呼延澤喝了一口懷裡的草稞酒,瞧著隨從騎著馬,把還在撲騰著翅膀的鷹給帶回,不由得哈哈大笑,對身旁的女子道:「怎麼樣,你的男人是草原上最厲害的王。」
浣月臉上一紅,轉過臉對身旁的孩童道:「瞧瞧你爹那不知害臊的樣子,說好了要獵幾隻狐狸給咱們娘倆做皮褥子的,瞧瞧,這么半天,竟只射了幾隻鷹。」
呼延澤剛說些什麼,便瞧見幾個隨從跑了過來,而用繩子緊緊捆著一個獐頭鼠目的男人,看衣著打扮,竟是中原人。

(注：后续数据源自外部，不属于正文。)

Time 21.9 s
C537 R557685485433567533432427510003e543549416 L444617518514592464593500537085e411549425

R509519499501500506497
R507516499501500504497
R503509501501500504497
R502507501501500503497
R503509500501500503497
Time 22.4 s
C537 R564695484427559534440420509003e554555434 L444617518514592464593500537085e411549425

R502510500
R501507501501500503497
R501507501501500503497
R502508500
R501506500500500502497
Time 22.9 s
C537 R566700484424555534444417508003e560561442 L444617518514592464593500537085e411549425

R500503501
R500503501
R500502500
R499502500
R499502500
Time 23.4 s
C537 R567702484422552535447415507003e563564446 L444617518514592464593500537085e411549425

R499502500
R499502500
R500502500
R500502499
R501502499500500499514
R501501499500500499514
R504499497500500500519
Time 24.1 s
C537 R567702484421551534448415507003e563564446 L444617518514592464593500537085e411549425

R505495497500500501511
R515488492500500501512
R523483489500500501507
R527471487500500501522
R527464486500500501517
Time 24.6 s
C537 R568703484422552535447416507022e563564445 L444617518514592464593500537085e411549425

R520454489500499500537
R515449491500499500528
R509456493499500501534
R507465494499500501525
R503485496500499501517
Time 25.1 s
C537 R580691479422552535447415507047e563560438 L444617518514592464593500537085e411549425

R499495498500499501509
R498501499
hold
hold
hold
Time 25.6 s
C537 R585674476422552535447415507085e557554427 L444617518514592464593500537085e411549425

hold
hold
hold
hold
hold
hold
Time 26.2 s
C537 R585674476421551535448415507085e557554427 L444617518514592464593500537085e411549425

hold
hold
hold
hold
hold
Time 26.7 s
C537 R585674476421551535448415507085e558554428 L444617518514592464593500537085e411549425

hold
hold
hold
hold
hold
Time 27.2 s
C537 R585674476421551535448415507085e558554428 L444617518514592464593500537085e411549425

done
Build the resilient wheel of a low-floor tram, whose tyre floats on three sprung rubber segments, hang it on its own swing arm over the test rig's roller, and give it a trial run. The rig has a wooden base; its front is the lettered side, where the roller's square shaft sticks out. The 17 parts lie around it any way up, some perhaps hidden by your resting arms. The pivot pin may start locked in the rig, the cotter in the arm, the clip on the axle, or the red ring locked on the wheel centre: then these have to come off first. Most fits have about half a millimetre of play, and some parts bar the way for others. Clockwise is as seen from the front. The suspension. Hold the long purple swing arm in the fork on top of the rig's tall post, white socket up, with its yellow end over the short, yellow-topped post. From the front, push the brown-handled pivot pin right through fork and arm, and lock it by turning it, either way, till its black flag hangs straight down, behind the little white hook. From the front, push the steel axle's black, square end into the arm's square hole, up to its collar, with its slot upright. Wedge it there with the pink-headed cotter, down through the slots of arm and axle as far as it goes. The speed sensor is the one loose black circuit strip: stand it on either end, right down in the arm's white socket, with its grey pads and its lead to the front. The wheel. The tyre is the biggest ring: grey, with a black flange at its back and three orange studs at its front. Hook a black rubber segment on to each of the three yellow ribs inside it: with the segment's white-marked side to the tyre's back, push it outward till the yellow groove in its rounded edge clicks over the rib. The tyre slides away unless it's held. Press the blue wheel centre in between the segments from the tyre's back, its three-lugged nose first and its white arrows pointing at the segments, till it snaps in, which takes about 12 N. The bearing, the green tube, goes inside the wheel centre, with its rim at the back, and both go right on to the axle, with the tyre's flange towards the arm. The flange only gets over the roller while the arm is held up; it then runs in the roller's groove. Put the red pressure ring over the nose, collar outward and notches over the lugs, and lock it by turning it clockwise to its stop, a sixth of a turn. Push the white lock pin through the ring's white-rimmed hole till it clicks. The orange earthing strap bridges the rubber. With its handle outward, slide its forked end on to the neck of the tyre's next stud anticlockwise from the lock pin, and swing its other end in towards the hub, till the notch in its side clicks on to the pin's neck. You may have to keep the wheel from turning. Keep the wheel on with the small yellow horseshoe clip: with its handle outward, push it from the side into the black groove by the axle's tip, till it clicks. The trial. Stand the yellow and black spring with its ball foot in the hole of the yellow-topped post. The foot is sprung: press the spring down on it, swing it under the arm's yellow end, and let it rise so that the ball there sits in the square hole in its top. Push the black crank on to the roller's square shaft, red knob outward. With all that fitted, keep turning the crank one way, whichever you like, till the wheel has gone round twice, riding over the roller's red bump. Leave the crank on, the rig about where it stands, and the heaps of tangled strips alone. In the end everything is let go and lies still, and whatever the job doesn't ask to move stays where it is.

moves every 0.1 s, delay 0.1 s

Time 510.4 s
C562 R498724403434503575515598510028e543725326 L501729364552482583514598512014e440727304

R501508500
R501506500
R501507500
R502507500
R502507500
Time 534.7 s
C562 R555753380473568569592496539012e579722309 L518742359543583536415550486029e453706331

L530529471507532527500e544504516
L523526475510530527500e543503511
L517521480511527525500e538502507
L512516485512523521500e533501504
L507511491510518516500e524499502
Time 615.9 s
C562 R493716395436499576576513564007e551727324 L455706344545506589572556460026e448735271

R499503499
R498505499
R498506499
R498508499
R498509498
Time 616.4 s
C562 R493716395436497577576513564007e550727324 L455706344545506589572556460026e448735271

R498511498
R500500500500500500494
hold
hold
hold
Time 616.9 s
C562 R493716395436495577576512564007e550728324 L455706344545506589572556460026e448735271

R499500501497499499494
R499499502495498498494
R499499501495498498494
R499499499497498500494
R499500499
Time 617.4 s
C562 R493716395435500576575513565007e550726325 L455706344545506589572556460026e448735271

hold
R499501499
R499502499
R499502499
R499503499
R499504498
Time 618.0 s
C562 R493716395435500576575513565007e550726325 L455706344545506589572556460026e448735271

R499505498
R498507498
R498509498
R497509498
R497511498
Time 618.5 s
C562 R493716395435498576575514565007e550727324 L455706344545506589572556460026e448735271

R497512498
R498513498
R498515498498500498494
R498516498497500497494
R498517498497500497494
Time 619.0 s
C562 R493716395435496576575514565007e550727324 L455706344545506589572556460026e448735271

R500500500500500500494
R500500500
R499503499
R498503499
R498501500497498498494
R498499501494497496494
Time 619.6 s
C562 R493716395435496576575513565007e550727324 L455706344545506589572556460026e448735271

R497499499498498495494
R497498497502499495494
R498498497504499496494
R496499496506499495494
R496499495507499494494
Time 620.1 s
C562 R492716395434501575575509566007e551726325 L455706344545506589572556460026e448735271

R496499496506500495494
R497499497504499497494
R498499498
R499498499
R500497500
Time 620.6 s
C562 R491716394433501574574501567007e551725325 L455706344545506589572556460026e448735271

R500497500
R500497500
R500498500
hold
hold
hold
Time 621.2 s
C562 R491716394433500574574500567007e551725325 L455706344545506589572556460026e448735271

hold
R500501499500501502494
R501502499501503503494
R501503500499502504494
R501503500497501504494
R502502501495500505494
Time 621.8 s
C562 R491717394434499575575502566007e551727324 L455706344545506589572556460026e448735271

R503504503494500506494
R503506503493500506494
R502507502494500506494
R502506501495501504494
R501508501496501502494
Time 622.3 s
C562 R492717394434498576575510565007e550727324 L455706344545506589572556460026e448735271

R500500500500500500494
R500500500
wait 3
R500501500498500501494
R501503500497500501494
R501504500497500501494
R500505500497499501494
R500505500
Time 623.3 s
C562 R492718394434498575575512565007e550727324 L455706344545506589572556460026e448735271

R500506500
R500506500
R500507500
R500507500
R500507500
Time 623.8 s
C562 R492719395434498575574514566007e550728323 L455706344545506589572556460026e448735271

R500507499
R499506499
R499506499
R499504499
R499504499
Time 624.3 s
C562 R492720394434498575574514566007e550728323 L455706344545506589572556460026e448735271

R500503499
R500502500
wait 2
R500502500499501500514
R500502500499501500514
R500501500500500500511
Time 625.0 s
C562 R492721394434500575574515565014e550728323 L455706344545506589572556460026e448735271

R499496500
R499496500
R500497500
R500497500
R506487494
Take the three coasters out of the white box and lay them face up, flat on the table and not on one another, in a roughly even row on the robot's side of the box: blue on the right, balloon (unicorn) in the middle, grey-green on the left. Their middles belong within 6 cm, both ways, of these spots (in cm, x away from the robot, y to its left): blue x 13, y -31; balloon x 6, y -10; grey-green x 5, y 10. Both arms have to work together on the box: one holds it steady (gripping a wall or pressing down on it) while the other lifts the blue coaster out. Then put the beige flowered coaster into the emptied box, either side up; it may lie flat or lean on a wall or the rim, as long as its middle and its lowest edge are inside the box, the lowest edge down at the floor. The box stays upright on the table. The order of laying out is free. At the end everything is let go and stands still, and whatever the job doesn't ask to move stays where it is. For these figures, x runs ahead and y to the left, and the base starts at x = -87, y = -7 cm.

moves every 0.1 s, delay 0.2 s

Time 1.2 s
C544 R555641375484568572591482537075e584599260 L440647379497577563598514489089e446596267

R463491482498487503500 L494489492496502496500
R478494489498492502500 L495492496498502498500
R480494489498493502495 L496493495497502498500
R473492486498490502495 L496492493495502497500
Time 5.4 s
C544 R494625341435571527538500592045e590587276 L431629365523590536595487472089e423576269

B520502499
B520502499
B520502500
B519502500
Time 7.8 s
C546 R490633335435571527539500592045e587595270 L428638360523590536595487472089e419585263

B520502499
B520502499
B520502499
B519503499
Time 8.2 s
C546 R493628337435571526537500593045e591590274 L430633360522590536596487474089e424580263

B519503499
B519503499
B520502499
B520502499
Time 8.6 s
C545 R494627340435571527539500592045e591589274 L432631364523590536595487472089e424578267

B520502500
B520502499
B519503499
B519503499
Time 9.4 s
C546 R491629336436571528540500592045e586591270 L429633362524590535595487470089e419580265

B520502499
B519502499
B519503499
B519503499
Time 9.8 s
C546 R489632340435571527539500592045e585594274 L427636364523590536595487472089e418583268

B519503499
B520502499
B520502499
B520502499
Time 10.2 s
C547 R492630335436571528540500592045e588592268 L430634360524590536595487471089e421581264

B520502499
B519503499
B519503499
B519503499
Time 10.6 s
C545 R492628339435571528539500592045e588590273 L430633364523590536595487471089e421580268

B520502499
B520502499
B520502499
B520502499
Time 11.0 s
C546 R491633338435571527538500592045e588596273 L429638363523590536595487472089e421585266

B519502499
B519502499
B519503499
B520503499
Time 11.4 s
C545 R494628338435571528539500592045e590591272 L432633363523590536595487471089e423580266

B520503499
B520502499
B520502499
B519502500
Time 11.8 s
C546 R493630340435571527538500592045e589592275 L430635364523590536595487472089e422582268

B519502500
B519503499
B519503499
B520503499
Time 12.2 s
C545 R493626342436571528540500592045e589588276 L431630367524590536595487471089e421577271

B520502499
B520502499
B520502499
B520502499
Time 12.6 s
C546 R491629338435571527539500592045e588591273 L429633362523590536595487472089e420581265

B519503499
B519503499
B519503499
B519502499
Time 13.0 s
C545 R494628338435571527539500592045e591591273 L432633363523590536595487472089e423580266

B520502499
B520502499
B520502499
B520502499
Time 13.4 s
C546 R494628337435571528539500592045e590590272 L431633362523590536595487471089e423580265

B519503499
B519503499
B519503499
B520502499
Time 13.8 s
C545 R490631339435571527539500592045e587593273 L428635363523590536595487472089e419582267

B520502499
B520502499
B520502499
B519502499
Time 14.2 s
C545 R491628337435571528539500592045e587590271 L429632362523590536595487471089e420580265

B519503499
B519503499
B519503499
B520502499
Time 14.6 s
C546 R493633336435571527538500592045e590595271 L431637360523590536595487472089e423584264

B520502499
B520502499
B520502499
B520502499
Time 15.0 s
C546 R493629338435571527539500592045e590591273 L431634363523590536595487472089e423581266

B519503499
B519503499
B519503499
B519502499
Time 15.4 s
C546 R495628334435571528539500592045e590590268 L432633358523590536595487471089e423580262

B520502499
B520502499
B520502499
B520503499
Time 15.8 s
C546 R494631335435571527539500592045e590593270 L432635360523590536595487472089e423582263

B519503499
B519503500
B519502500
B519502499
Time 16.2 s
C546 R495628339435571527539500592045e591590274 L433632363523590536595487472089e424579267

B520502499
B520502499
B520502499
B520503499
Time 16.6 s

「王,適才屬下遛馬,竟捉到了個人販子,竟販賣一個剛剛滿月的嬰兒,若不是迷了路被屬下逮到,只怕這孩子要賣到哪個部族為奴去了。」
浣月見為首的男子懷裡夾著一個襁褓,裡面竟是一個粉嫩的孩子,那孩子許是被抱的不舒服,不斷的抖動著細嫩的臂膀。
「拿來給我瞧瞧。」浣月已吩咐,那隨從忙不迭的給她奉上,「好生漂亮的女娃娃。」
「還不快說這孩子是從何處偷了來的?」呼延澤拿起手裡的弓箭,指向那漢人。
「大王饒命啊,這孩子是我路過江南的時候,在幾個士兵的屍體旁發現的,只怕是父母已經死了,我原本想將她賣給匈奴的一戶人家做童養媳的,可偏巧是個啞巴,人家不要,我便只能將她帶回去,我亦是豬油蒙了心,還請大王與夫人放我一條生路。」
浣月見懷裡的孩子衝著自己不斷的笑,不由得心頭一軟,不由得感嘆道,常言道十全九美,如今這樣一個嬰兒,可偏巧竟是個啞巴。
「若是你喜歡,不如將她帶回去收做義女如何?」呼延澤瞧著浣月目不轉睛的瞧著那襁褓里的孩子,不由得啞然失笑,對一旁的孩子道:「我的兒,你娘想給你添個妹妹,你要不要。」
「要,這妹妹真漂亮,像娘親一般美。」
初冬的寒意冷岑岑的,宜州梅林山下的酒棚里,掌柜的凍得只打哆嗦,瞧著滿山的梅花已經含苞待放,不由得罵道:「如今這樣的亂世,整日整夜的打仗,便是連過來賞花的人都沒有了,前些日子聽說皇宮裡除了亂子,連皇后都給廢了,而鎮守潼關的玉大人,亦受了牽連。」
他正抱怨著,卻見一個女子從馬上下來,對著他道:「掌柜的,來碗茶。」
那掌柜的見著如此的美人,不由得面露喜色,忙不迭的將小店內珍藏良久的碧螺都端了出來,那女子輕輕的飲了一口,目光卻飄忽至滿山的梅花上。